To create a custom disk encryption key stored in the Vault service:

  1. Follow this procedure to create Oracle Vault service.

  2. Create a master encryption key using symmetric Advanced Encryption Standard (AES) algorithm with 256-bit encryption. Oracle Block Volume service only allows the AES algorithm for encrypting block devices. For more information, see Securing Block Volume.

  3. Create an IAM policy so that the Oracle Block Volume service can access the master encryption key stored in the Vault service. For more information, see Common Policies. For example, create an IAM policy with the following policy statement, replacing the target.key.id value with the OCID of your master encryption key.

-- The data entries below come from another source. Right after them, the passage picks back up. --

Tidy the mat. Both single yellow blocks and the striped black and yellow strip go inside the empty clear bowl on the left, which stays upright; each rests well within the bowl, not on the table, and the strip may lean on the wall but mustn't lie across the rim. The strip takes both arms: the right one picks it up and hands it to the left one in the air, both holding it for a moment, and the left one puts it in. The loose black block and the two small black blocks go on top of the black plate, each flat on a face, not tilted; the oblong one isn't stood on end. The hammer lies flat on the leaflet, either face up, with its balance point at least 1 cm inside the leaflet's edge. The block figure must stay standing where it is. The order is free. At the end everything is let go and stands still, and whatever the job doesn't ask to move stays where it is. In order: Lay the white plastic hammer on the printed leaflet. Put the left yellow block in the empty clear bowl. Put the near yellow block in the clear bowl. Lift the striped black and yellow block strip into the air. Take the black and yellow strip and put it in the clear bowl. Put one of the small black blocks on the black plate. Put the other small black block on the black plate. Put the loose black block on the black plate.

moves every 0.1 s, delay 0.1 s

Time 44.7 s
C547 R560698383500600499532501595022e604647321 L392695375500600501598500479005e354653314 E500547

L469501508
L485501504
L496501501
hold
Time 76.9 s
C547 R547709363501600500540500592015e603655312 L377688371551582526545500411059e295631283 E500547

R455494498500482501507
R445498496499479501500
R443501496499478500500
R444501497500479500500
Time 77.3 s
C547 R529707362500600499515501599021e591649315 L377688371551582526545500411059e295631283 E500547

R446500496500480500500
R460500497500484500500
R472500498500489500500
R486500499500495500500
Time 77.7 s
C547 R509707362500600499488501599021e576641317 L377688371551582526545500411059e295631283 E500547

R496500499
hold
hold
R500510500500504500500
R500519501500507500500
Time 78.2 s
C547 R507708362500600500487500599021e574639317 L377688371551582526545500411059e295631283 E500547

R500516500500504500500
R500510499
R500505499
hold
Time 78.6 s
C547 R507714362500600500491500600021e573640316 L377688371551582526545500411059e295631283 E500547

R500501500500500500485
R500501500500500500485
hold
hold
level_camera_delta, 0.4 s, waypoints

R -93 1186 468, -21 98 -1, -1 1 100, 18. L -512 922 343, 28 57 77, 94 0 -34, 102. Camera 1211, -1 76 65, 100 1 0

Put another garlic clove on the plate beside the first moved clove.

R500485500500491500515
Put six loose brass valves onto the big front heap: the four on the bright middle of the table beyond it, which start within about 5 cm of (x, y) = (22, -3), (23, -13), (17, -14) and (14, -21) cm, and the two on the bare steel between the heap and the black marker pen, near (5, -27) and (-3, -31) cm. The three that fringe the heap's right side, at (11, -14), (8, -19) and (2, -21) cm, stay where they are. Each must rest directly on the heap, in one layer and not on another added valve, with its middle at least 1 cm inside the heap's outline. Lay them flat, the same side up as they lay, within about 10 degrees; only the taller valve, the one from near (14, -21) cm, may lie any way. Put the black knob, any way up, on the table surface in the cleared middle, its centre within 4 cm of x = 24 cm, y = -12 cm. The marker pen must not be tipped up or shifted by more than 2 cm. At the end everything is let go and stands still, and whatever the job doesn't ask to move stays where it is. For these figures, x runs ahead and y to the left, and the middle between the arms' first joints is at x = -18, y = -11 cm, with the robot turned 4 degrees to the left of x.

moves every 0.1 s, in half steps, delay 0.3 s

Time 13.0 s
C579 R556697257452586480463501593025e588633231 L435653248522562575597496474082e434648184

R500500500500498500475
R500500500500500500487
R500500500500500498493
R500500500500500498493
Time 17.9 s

    Allow service blockstorage, oke to use keys in compartment dev where target.key.id = 'ocid1.key.oc1.iad.b5r5xcpzaaazi.***'

Associate the encryption key with your StorageCluster

After creating the disk encryption key, perform the following procedure during Portworx installation:

  1. Create the ociapikey Kubernetes secret in the namespace, which you want to install Portworx:

    kubectl create secret generic ociapikey \
    --namespace kube-system \
    --from-file=oci_api_key.pem=oci_api_key.pem \
    --from-literal=PX_ORACLE_user_ocid="***" \
    --from-literal=PX_ORACLE_fingerprint="***”
  2. Specify the encryption key in the StorageCluster device spec:

    cloudStorage:
    deviceSpecs:
    - type=pv-10,size=150,kms=<ocid-of-encr-key>
  3. (Optional) Verify if the disks are encrypted with your managed keys:

    pxctl cloudrive list

    The (cmk) label in the output confirms that the specified disk is encrypted:

    px-do-not-delete-xxxxxxxx-xxxx-xxxx-xxxx-29330f3de598(data)(cmk)
note

If you provide an incorrect kms encryption key, Portworx installation will fail.